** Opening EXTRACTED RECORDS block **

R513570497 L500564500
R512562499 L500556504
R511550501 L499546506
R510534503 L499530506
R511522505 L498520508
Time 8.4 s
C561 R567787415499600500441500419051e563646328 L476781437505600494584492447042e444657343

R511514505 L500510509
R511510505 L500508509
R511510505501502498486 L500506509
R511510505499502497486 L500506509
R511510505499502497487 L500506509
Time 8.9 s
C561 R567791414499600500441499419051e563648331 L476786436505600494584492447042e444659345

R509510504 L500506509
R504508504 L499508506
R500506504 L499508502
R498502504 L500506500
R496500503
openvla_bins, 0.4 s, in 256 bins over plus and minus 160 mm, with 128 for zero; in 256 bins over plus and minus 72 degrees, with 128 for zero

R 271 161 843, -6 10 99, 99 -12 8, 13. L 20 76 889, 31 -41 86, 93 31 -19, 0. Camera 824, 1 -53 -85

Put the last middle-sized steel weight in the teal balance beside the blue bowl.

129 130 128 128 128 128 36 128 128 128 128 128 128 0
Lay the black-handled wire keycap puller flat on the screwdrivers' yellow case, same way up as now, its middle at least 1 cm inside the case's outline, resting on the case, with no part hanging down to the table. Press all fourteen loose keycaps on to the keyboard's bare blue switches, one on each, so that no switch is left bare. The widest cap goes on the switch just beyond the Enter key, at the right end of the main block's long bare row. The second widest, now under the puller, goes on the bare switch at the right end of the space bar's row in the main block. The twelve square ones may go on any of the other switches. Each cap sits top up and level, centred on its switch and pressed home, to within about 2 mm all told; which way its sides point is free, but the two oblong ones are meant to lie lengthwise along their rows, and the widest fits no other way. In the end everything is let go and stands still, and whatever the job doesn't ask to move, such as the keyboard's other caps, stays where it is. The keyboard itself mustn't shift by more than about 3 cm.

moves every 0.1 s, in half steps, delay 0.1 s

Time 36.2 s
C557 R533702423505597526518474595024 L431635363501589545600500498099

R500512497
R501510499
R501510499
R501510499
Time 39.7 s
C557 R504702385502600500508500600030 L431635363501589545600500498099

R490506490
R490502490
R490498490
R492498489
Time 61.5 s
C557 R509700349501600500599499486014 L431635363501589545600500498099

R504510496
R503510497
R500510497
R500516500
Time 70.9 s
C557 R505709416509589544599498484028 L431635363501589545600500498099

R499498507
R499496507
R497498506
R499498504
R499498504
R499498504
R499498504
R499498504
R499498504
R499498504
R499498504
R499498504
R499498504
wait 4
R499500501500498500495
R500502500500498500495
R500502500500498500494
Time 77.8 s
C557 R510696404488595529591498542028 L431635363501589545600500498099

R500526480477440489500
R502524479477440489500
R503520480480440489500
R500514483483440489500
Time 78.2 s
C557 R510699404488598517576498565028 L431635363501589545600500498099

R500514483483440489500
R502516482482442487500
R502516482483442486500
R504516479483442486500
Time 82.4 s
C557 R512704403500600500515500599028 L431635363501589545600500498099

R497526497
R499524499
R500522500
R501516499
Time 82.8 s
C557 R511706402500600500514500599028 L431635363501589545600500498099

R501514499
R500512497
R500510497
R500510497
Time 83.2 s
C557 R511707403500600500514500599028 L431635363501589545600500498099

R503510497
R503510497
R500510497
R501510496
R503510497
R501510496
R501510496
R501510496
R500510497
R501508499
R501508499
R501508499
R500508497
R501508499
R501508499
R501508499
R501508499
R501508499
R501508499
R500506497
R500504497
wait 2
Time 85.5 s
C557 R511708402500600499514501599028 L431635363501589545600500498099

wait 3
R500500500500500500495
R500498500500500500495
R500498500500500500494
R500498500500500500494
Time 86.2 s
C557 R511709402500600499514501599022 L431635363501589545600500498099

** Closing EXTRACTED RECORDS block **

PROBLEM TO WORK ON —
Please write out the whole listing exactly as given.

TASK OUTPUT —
R513570497 L500564500
R512562499 L500556504
R511550501 L499546506
R510534503 L499530506
R511522505 L498520508
Time 8.4 s
C561 R567787415499600500441500419051e563646328 L476781437505600494584492447042e444657343

R511514505 L500510509
R511510505 L500508509
R511510505501502498486 L500506509
R511510505499502497486 L500506509
R511510505499502497487 L500506509
Time 8.9 s
C561 R567791414499600500441499419051e563648331 L476786436505600494584492447042e444659345

R509510504 L500506509
R504508504 L499508506
R500506504 L499508502
R498502504 L500506500
R496500503
openvla_bins, 0.4 s, in 256 bins over plus and minus 160 mm, with 128 for zero; in 256 bins over plus and minus 72 degrees, with 128 for zero

R 271 161 843, -6 10 99, 99 -12 8, 13. L 20 76 889, 31 -41 86, 93 31 -19, 0. Camera 824, 1 -53 -85

Put the last middle-sized steel weight in the teal balance beside the blue bowl.

129 130 128 128 128 128 36 128 128 128 128 128 128 0
Lay the black-handled wire keycap puller flat on the screwdrivers' yellow case, same way up as now, its middle at least 1 cm inside the case's outline, resting on the case, with no part hanging down to the table. Press all fourteen loose keycaps on to the keyboard's bare blue switches, one on each, so that no switch is left bare. The widest cap goes on the switch just beyond the Enter key, at the right end of the main block's long bare row. The second widest, now under the puller, goes on the bare switch at the right end of the space bar's row in the main block. The twelve square ones may go on any of the other switches. Each cap sits top up and level, centred on its switch and pressed home, to within about 2 mm all told; which way its sides point is free, but the two oblong ones are meant to lie lengthwise along their rows, and the widest fits no other way. In the end everything is let go and stands still, and whatever the job doesn't ask to move, such as the keyboard's other caps, stays where it is. The keyboard itself mustn't shift by more than about 3 cm.

moves every 0.1 s, in half steps, delay 0.1 s

Time 36.2 s
C557 R533702423505597526518474595024 L431635363501589545600500498099

R500512497
R501510499
R501510499
R501510499
Time 39.7 s
C557 R504702385502600500508500600030 L431635363501589545600500498099

R490506490
R490502490
R490498490
R492498489
Time 61.5 s
C557 R509700349501600500599499486014 L431635363501589545600500498099

R504510496
R503510497
R500510497
R500516500
Time 70.9 s
C557 R505709416509589544599498484028 L431635363501589545600500498099

R499498507
R499496507
R497498506
R499498504
R499498504
R499498504
R499498504
R499498504
R499498504
R499498504
R499498504
R499498504
R499498504
wait 4
R499500501500498500495
R500502500500498500495
R500502500500498500494
Time 77.8 s
C557 R510696404488595529591498542028 L431635363501589545600500498099

R500526480477440489500
R502524479477440489500
R503520480480440489500
R500514483483440489500
Time 78.2 s
C557 R510699404488598517576498565028 L431635363501589545600500498099

R500514483483440489500
R502516482482442487500
R502516482483442486500
R504516479483442486500
Time 82.4 s
C557 R512704403500600500515500599028 L431635363501589545600500498099

R497526497
R499524499
R500522500
R501516499
Time 82.8 s
C557 R511706402500600500514500599028 L431635363501589545600500498099

R501514499
R500512497
R500510497
R500510497
Time 83.2 s
C557 R511707403500600500514500599028 L431635363501589545600500498099

R503510497
R503510497
R500510497
R501510496
R503510497
R501510496
R501510496
R501510496
R500510497
R501508499
R501508499
R501508499
R500508497
R501508499
R501508499
R501508499
R501508499
R501508499
R501508499
R500506497
R500504497
wait 2
Time 85.5 s
C557 R511708402500600499514501599028 L431635363501589545600500498099

wait 3
R500500500500500500495
R500498500500500500495
R500498500500500500494
R500498500500500500494
Time 86.2 s
C557 R511709402500600499514501599022 L431635363501589545600500498099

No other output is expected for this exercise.